Previously published results in 1,509 patients from the Phase III ARAMIS trial demonstrated a highly significant improvement in the primary efficacy endpoint of metastasis-free survival (MFS), with a median of 40.4 months (n=955) with NUBEQA plus androgen deprivation therapy (ADT), compared to 18.4 months (n=554) for placebo plus ADT (p<0.001); however, OS data were not yet mature at the time of the MFS analysis (57% of the required number of events).2 MFS is defined as the time from randomization to the time of first evidence of blinded independent central review (BICR)-confirmed distant metastasis or death from any cause within 33 weeks after the last evaluable scan, whichever occurred first. Adverse reactions occurring more frequently in the NUBEQA arm (≥2% over placebo) were fatigue (16% versus 11%), pain in extremity (6% versus 3%) and rash (3% versus 1%). NUBEQA was not studied in women and there is a warning and precaution for embryo-fetal toxicity.

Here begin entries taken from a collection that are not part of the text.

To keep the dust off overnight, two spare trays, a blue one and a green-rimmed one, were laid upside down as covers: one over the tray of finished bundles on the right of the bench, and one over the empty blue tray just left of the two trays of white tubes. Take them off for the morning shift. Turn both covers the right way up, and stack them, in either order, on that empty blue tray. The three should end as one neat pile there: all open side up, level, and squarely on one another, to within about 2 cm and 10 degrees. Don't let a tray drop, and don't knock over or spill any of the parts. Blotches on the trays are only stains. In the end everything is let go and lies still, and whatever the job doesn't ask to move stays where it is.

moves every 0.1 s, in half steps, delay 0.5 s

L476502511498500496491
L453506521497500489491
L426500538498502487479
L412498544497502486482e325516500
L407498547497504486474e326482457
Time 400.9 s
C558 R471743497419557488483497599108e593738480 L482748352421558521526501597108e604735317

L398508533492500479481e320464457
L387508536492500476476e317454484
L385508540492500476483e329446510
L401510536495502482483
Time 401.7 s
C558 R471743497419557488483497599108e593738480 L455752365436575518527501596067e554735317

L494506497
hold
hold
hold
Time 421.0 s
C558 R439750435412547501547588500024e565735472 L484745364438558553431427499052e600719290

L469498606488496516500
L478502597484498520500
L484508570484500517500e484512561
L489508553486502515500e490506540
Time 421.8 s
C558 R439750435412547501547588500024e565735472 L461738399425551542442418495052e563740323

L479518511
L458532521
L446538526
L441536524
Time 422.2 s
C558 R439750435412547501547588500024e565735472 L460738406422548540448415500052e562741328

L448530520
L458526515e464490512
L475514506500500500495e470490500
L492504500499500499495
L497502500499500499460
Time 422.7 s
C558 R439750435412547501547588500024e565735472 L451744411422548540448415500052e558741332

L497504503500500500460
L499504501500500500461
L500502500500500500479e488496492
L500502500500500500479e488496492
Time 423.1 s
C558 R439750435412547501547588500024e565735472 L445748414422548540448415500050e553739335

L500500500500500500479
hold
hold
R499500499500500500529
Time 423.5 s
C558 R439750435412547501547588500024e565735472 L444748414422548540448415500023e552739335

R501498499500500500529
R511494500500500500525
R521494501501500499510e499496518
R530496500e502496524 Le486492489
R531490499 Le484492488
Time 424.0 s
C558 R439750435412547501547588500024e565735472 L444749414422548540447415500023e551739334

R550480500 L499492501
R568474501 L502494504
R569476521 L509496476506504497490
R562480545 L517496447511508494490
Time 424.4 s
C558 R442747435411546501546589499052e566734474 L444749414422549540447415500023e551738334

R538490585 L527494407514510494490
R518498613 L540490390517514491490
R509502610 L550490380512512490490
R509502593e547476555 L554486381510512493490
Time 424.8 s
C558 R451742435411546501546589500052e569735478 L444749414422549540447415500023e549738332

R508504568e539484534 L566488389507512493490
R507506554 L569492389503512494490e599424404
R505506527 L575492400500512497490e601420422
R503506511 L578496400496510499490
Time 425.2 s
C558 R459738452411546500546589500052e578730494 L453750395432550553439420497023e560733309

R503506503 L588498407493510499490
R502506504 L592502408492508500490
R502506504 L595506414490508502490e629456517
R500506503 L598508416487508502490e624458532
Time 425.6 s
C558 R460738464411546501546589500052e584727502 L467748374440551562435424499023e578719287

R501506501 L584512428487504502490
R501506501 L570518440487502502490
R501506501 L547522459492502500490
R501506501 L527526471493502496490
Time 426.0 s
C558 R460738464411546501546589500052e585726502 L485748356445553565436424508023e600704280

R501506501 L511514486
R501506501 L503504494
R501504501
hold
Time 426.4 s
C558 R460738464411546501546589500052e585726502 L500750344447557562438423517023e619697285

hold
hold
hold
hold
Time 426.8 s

Men receiving NUBEQA plus ADT showed a statistically significant improvement in OS compared to placebo plus ADT, with a 31% reduction in risk of death (HR=0.69, 95% CI 0.53-0.88; p=0.003).1 This OS improvement was achieved despite 56% of patients (309 of 554) taking placebo receiving subsequent NUBEQA or other life-prolonging therapy after the trial was unblinded at data cut-off for final analysis (November 15, 2019), including 170 patients from the ADT group who crossed over.1

Secondary endpoints were evaluated in a hierarchical order, with a significance level of 0.05 split between the primary analysis and final analysis (planned to occur after 240 deaths from any cause) of secondary endpoints.1,2 The endpoint OS was used to determine the alpha spend and significance threshold for each of the secondary endpoints.2 Given the OS analysis did not meet the threshold for statistical significance, this prevented all of the secondary endpoints from meeting the criteria for statistical significance at the interim analysis.2

In the follow-up analysis of the same secondary endpoints, all were statistically significant.1 NUBEQA plus ADT showed statistical significance in delaying time to pain progression (HR=0.65, 95% CI 0.53-0.79; p<0.001), time to first initiation of treatment with cytotoxic chemotherapy (HR=0.58, 95% CI 0.44-0.76; p<0.001) and time to first symptomatic skeletal event (SSE) (HR=0.48, 95% CI 0.29-0.82; p=0.005) versus ADT alone.1

Time to pain progression was defined as at least a 2-point worsening from baseline of the pain score on Brief Pain Inventory-Short Form or initiation of opioids, in patients treated with NUBEQA as compared to ADT alone. Pain progression was reported in 28% of all patients at the interim analysis.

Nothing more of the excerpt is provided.